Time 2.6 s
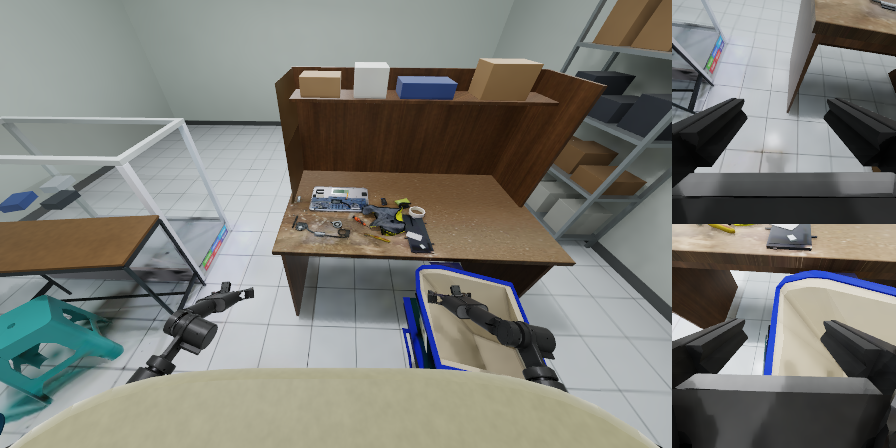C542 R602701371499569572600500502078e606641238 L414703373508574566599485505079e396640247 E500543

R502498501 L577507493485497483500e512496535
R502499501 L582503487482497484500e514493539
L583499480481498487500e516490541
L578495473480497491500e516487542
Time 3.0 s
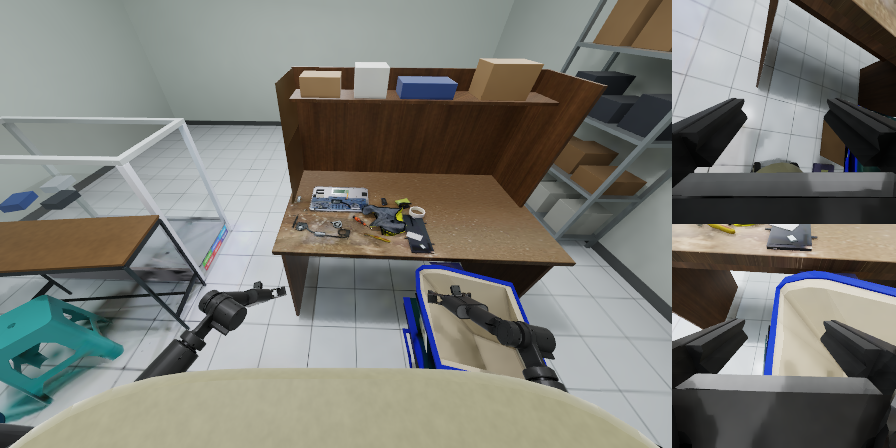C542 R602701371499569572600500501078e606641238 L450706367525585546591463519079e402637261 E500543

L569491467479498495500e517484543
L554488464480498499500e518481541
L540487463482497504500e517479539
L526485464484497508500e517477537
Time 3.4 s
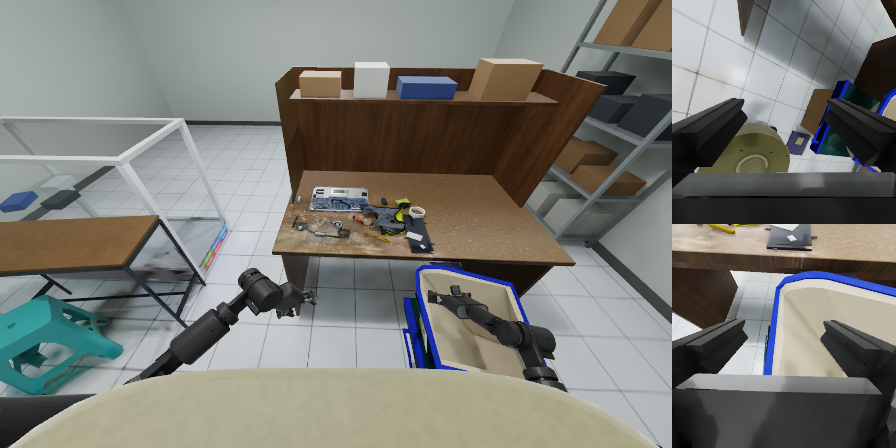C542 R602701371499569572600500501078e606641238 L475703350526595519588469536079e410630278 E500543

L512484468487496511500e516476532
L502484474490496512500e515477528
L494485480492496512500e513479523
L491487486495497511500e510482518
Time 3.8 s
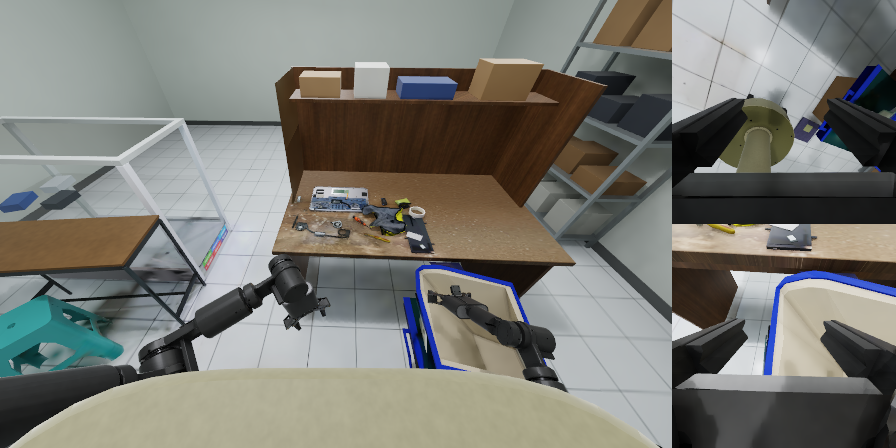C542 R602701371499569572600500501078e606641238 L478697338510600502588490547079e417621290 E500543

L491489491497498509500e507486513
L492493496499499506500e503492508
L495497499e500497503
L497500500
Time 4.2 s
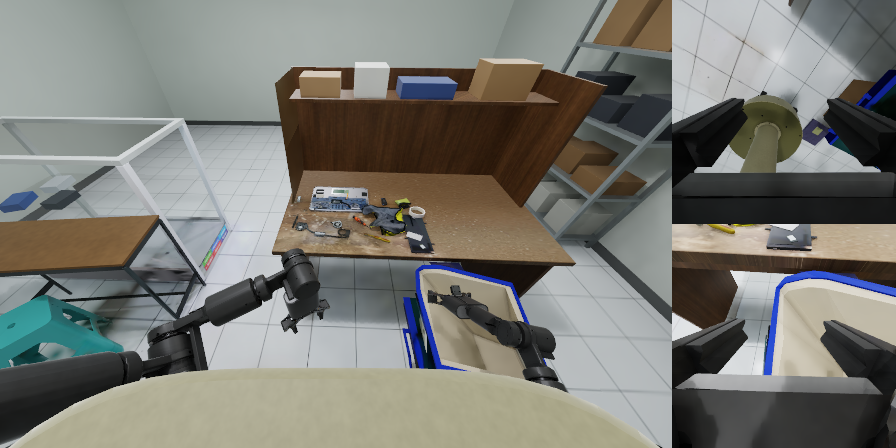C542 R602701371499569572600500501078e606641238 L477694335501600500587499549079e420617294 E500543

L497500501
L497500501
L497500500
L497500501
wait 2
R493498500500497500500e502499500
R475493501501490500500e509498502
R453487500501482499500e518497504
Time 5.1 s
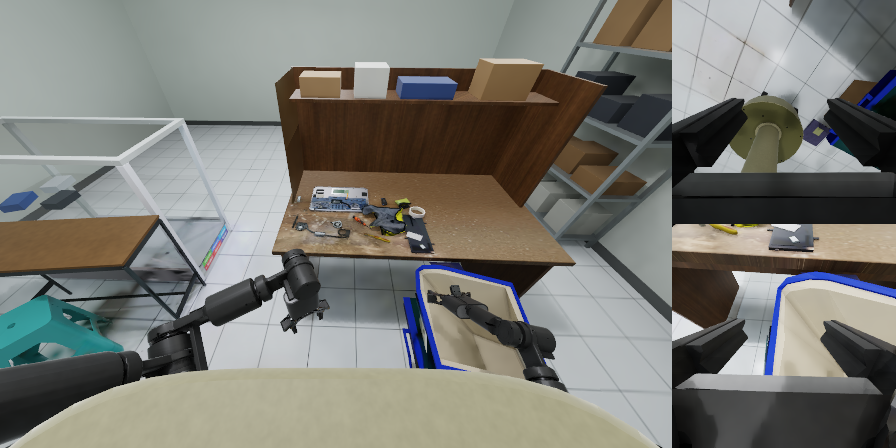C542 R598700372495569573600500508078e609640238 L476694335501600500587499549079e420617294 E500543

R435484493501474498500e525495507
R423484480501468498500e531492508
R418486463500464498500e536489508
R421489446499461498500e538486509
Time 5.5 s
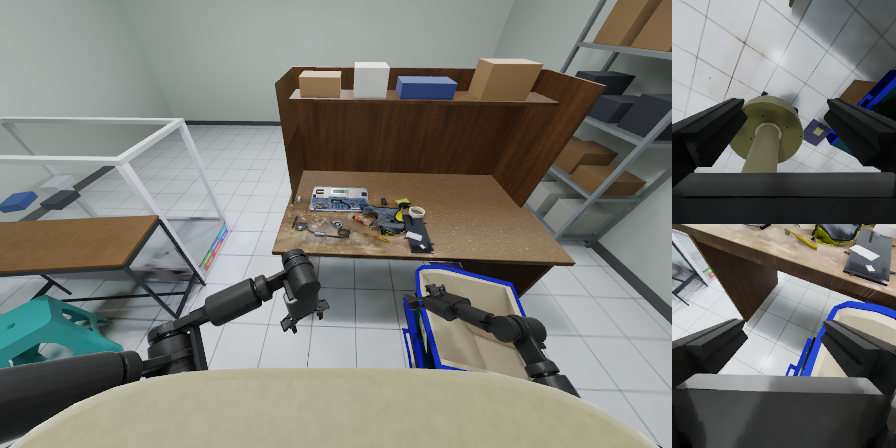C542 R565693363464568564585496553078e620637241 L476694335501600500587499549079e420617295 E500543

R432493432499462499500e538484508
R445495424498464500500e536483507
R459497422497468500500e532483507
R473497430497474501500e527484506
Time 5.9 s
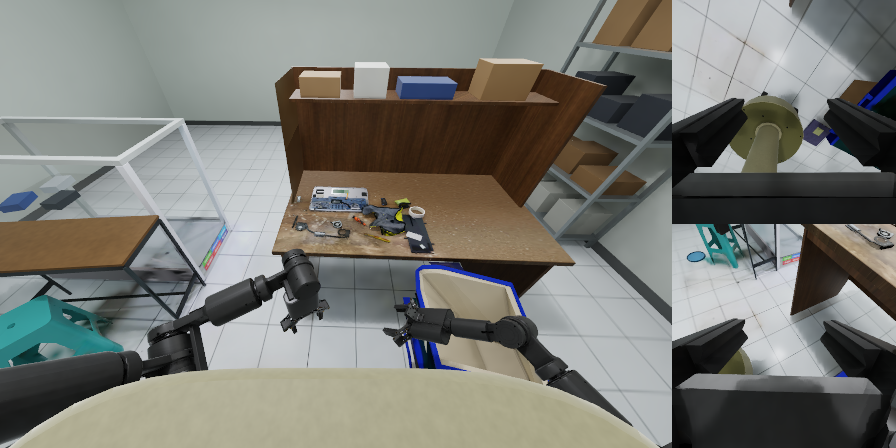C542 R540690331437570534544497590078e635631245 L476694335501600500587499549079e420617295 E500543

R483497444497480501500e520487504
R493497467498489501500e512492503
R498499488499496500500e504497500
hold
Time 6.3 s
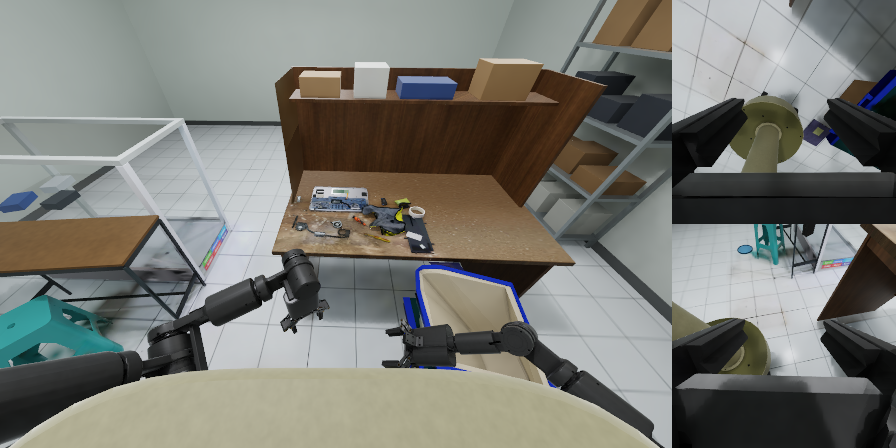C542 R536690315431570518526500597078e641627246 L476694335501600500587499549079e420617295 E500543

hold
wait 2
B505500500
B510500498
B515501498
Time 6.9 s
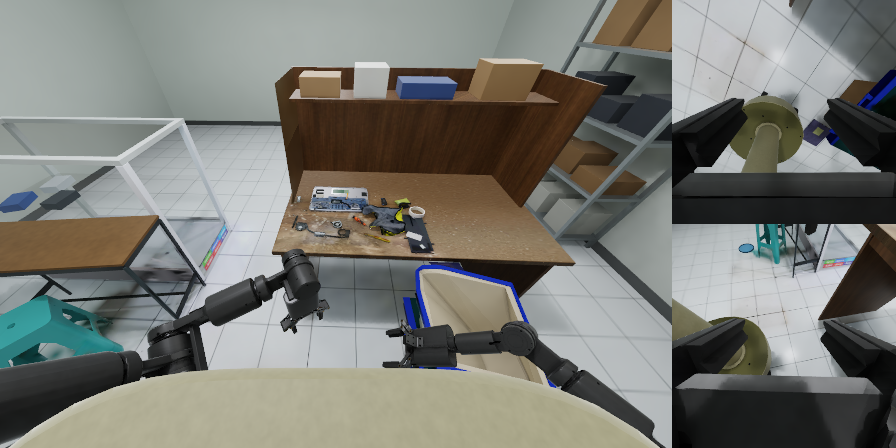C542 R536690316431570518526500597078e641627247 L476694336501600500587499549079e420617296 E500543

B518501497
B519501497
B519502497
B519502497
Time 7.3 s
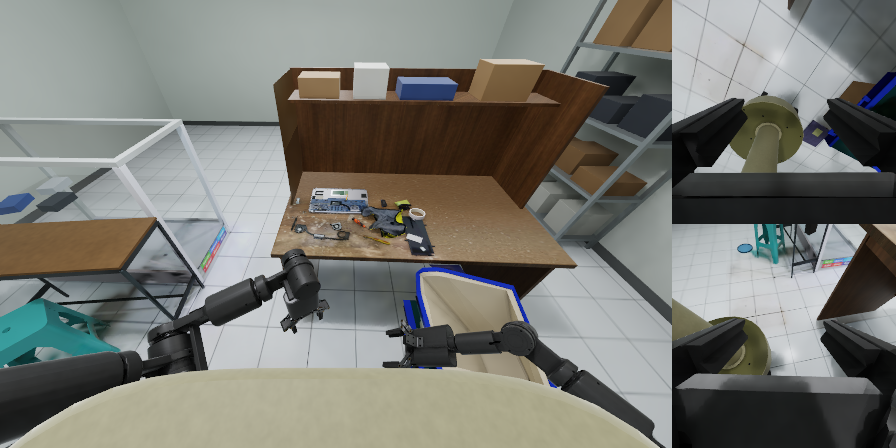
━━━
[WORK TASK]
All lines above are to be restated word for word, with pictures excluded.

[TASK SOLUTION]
Time 2.6 s
C542 R602701371499569572600500502078e606641238 L414703373508574566599485505079e396640247 E500543

R502498501 L577507493485497483500e512496535
R502499501 L582503487482497484500e514493539
L583499480481498487500e516490541
L578495473480497491500e516487542
Time 3.0 s
C542 R602701371499569572600500501078e606641238 L450706367525585546591463519079e402637261 E500543

L569491467479498495500e517484543
L554488464480498499500e518481541
L540487463482497504500e517479539
L526485464484497508500e517477537
Time 3.4 s
C542 R602701371499569572600500501078e606641238 L475703350526595519588469536079e410630278 E500543

L512484468487496511500e516476532
L502484474490496512500e515477528
L494485480492496512500e513479523
L491487486495497511500e510482518
Time 3.8 s
C542 R602701371499569572600500501078e606641238 L478697338510600502588490547079e417621290 E500543

L491489491497498509500e507486513
L492493496499499506500e503492508
L495497499e500497503
L497500500
Time 4.2 s
C542 R602701371499569572600500501078e606641238 L477694335501600500587499549079e420617294 E500543

L497500501
L497500501
L497500500
L497500501
wait 2
R493498500500497500500e502499500
R475493501501490500500e509498502
R453487500501482499500e518497504
Time 5.1 s
C542 R598700372495569573600500508078e609640238 L476694335501600500587499549079e420617294 E500543

R435484493501474498500e525495507
R423484480501468498500e531492508
R418486463500464498500e536489508
R421489446499461498500e538486509
Time 5.5 s
C542 R565693363464568564585496553078e620637241 L476694335501600500587499549079e420617295 E500543

R432493432499462499500e538484508
R445495424498464500500e536483507
R459497422497468500500e532483507
R473497430497474501500e527484506
Time 5.9 s
C542 R540690331437570534544497590078e635631245 L476694335501600500587499549079e420617295 E500543

R483497444497480501500e520487504
R493497467498489501500e512492503
R498499488499496500500e504497500
hold
Time 6.3 s
C542 R536690315431570518526500597078e641627246 L476694335501600500587499549079e420617295 E500543

hold
wait 2
B505500500
B510500498
B515501498
Time 6.9 s
C542 R536690316431570518526500597078e641627247 L476694336501600500587499549079e420617296 E500543

B518501497
B519501497
B519502497
B519502497
Time 7.3 s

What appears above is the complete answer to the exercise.